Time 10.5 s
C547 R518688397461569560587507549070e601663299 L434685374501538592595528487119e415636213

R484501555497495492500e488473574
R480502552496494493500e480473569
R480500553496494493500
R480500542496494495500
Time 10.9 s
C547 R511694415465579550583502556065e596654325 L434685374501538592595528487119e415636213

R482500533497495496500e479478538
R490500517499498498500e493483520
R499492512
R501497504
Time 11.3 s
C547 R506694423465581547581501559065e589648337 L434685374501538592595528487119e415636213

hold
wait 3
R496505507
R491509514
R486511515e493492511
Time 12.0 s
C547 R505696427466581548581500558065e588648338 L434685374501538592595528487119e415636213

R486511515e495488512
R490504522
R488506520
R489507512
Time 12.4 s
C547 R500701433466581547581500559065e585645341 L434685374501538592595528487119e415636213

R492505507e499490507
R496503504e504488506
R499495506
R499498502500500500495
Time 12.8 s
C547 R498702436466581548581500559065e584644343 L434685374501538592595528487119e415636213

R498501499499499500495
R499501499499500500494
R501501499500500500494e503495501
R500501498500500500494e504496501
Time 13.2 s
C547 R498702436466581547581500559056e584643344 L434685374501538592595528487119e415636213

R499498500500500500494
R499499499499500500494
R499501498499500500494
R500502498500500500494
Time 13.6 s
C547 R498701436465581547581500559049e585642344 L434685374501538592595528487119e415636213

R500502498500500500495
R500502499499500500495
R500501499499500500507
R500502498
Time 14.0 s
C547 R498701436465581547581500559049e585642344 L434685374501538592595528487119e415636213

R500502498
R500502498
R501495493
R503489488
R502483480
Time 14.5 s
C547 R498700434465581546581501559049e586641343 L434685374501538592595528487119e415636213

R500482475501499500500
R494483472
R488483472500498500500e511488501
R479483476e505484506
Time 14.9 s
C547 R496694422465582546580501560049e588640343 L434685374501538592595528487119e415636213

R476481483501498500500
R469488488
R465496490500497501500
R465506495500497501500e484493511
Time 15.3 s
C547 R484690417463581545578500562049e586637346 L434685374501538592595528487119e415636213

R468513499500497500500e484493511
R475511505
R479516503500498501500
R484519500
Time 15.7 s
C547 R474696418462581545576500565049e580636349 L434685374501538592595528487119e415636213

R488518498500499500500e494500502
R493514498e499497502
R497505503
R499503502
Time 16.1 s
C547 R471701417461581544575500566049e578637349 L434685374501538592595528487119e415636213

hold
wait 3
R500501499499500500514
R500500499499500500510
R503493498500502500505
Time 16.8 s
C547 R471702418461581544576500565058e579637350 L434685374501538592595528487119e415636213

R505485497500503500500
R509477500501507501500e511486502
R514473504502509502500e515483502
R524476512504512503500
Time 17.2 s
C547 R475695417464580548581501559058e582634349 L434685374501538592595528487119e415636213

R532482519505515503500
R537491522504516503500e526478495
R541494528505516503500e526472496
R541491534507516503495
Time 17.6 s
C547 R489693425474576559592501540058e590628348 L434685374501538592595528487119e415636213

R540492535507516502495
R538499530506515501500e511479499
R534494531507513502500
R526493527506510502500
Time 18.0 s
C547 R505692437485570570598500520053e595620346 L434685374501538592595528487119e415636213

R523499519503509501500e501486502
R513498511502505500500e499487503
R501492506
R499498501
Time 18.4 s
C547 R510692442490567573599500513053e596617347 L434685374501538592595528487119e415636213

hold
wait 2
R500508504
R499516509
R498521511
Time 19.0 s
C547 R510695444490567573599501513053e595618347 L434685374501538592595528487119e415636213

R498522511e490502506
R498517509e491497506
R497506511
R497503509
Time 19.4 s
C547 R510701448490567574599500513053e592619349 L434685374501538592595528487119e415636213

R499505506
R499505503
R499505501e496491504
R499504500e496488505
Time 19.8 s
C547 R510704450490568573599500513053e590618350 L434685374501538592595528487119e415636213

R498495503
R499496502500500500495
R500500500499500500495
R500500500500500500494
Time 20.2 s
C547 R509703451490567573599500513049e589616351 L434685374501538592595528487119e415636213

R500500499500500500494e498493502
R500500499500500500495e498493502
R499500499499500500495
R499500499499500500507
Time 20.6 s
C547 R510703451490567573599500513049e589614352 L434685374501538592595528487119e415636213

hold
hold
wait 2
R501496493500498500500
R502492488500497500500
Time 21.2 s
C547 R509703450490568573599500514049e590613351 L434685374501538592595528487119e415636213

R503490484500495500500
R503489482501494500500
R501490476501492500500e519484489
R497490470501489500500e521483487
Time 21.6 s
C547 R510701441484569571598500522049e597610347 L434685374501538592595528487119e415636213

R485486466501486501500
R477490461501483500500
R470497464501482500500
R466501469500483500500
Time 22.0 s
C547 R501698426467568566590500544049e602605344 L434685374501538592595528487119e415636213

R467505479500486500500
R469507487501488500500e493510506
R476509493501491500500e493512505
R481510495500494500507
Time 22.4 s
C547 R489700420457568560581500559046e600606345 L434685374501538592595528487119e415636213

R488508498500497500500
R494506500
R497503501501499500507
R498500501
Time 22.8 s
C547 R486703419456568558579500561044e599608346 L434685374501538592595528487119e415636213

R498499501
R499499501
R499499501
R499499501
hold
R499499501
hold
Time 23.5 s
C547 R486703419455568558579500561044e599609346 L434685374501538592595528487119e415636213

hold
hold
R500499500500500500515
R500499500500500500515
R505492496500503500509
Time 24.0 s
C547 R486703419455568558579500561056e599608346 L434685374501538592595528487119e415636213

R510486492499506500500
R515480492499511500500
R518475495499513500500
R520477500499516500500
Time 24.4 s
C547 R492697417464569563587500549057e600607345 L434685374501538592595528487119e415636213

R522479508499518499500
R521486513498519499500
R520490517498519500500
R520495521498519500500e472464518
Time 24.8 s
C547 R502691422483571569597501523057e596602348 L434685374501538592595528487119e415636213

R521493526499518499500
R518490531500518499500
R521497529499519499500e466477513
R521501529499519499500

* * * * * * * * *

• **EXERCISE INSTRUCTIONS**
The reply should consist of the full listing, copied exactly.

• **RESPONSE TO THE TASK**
Time 10.5 s
C547 R518688397461569560587507549070e601663299 L434685374501538592595528487119e415636213

R484501555497495492500e488473574
R480502552496494493500e480473569
R480500553496494493500
R480500542496494495500
Time 10.9 s
C547 R511694415465579550583502556065e596654325 L434685374501538592595528487119e415636213

R482500533497495496500e479478538
R490500517499498498500e493483520
R499492512
R501497504
Time 11.3 s
C547 R506694423465581547581501559065e589648337 L434685374501538592595528487119e415636213

hold
wait 3
R496505507
R491509514
R486511515e493492511
Time 12.0 s
C547 R505696427466581548581500558065e588648338 L434685374501538592595528487119e415636213

R486511515e495488512
R490504522
R488506520
R489507512
Time 12.4 s
C547 R500701433466581547581500559065e585645341 L434685374501538592595528487119e415636213

R492505507e499490507
R496503504e504488506
R499495506
R499498502500500500495
Time 12.8 s
C547 R498702436466581548581500559065e584644343 L434685374501538592595528487119e415636213

R498501499499499500495
R499501499499500500494
R501501499500500500494e503495501
R500501498500500500494e504496501
Time 13.2 s
C547 R498702436466581547581500559056e584643344 L434685374501538592595528487119e415636213

R499498500500500500494
R499499499499500500494
R499501498499500500494
R500502498500500500494
Time 13.6 s
C547 R498701436465581547581500559049e585642344 L434685374501538592595528487119e415636213

R500502498500500500495
R500502499499500500495
R500501499499500500507
R500502498
Time 14.0 s
C547 R498701436465581547581500559049e585642344 L434685374501538592595528487119e415636213

R500502498
R500502498
R501495493
R503489488
R502483480
Time 14.5 s
C547 R498700434465581546581501559049e586641343 L434685374501538592595528487119e415636213

R500482475501499500500
R494483472
R488483472500498500500e511488501
R479483476e505484506
Time 14.9 s
C547 R496694422465582546580501560049e588640343 L434685374501538592595528487119e415636213

R476481483501498500500
R469488488
R465496490500497501500
R465506495500497501500e484493511
Time 15.3 s
C547 R484690417463581545578500562049e586637346 L434685374501538592595528487119e415636213

R468513499500497500500e484493511
R475511505
R479516503500498501500
R484519500
Time 15.7 s
C547 R474696418462581545576500565049e580636349 L434685374501538592595528487119e415636213

R488518498500499500500e494500502
R493514498e499497502
R497505503
R499503502
Time 16.1 s
C547 R471701417461581544575500566049e578637349 L434685374501538592595528487119e415636213

hold
wait 3
R500501499499500500514
R500500499499500500510
R503493498500502500505
Time 16.8 s
C547 R471702418461581544576500565058e579637350 L434685374501538592595528487119e415636213

R505485497500503500500
R509477500501507501500e511486502
R514473504502509502500e515483502
R524476512504512503500
Time 17.2 s
C547 R475695417464580548581501559058e582634349 L434685374501538592595528487119e415636213

R532482519505515503500
R537491522504516503500e526478495
R541494528505516503500e526472496
R541491534507516503495
Time 17.6 s
C547 R489693425474576559592501540058e590628348 L434685374501538592595528487119e415636213

R540492535507516502495
R538499530506515501500e511479499
R534494531507513502500
R526493527506510502500
Time 18.0 s
C547 R505692437485570570598500520053e595620346 L434685374501538592595528487119e415636213

R523499519503509501500e501486502
R513498511502505500500e499487503
R501492506
R499498501
Time 18.4 s
C547 R510692442490567573599500513053e596617347 L434685374501538592595528487119e415636213

hold
wait 2
R500508504
R499516509
R498521511
Time 19.0 s
C547 R510695444490567573599501513053e595618347 L434685374501538592595528487119e415636213

R498522511e490502506
R498517509e491497506
R497506511
R497503509
Time 19.4 s
C547 R510701448490567574599500513053e592619349 L434685374501538592595528487119e415636213

R499505506
R499505503
R499505501e496491504
R499504500e496488505
Time 19.8 s
C547 R510704450490568573599500513053e590618350 L434685374501538592595528487119e415636213

R498495503
R499496502500500500495
R500500500499500500495
R500500500500500500494
Time 20.2 s
C547 R509703451490567573599500513049e589616351 L434685374501538592595528487119e415636213

R500500499500500500494e498493502
R500500499500500500495e498493502
R499500499499500500495
R499500499499500500507
Time 20.6 s
C547 R510703451490567573599500513049e589614352 L434685374501538592595528487119e415636213

hold
hold
wait 2
R501496493500498500500
R502492488500497500500
Time 21.2 s
C547 R509703450490568573599500514049e590613351 L434685374501538592595528487119e415636213

R503490484500495500500
R503489482501494500500
R501490476501492500500e519484489
R497490470501489500500e521483487
Time 21.6 s
C547 R510701441484569571598500522049e597610347 L434685374501538592595528487119e415636213

R485486466501486501500
R477490461501483500500
R470497464501482500500
R466501469500483500500
Time 22.0 s
C547 R501698426467568566590500544049e602605344 L434685374501538592595528487119e415636213

R467505479500486500500
R469507487501488500500e493510506
R476509493501491500500e493512505
R481510495500494500507
Time 22.4 s
C547 R489700420457568560581500559046e600606345 L434685374501538592595528487119e415636213

R488508498500497500500
R494506500
R497503501501499500507
R498500501
Time 22.8 s
C547 R486703419456568558579500561044e599608346 L434685374501538592595528487119e415636213

R498499501
R499499501
R499499501
R499499501
hold
R499499501
hold
Time 23.5 s
C547 R486703419455568558579500561044e599609346 L434685374501538592595528487119e415636213

hold
hold
R500499500500500500515
R500499500500500500515
R505492496500503500509
Time 24.0 s
C547 R486703419455568558579500561056e599608346 L434685374501538592595528487119e415636213

R510486492499506500500
R515480492499511500500
R518475495499513500500
R520477500499516500500
Time 24.4 s
C547 R492697417464569563587500549057e600607345 L434685374501538592595528487119e415636213

R522479508499518499500
R521486513498519499500
R520490517498519500500
R520495521498519500500e472464518
Time 24.8 s
C547 R502691422483571569597501523057e596602348 L434685374501538592595528487119e415636213

R521493526499518499500
R518490531500518499500
R521497529499519499500e466477513
R521501529499519499500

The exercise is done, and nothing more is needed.